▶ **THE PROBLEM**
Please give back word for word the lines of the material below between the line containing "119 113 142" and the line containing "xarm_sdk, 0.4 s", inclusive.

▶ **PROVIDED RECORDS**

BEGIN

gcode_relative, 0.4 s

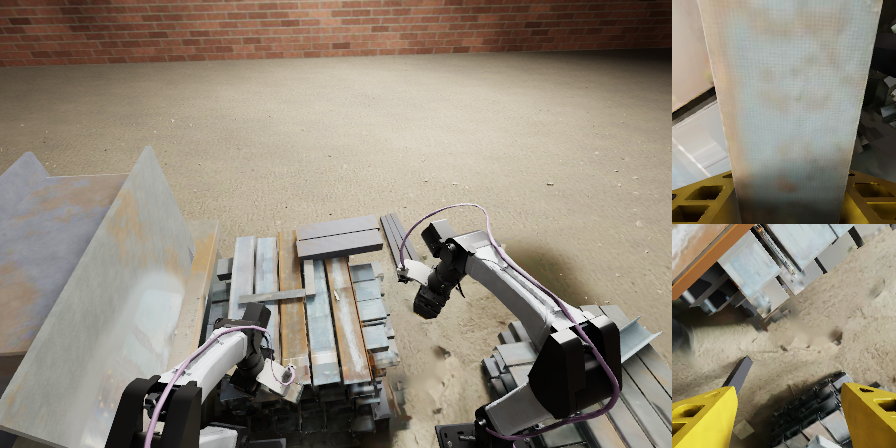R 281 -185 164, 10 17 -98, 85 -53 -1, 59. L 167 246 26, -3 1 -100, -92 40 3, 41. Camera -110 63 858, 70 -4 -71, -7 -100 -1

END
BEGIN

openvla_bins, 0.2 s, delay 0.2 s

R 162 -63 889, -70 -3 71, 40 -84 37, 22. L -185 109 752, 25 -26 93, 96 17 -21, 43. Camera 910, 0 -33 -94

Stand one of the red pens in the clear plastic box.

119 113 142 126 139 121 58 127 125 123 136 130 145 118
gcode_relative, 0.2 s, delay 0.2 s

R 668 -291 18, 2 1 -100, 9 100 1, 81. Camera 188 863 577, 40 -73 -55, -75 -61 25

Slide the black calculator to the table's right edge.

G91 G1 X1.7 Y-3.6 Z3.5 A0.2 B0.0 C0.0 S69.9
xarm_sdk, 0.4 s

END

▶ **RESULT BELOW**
119 113 142 126 139 121 58 127 125 123 136 130 145 118
gcode_relative, 0.2 s, delay 0.2 s

R 668 -291 18, 2 1 -100, 9 100 1, 81. Camera 188 863 577, 40 -73 -55, -75 -61 25

Slide the black calculator to the table's right edge.

G91 G1 X1.7 Y-3.6 Z3.5 A0.2 B0.0 C0.0 S69.9
xarm_sdk, 0.4 s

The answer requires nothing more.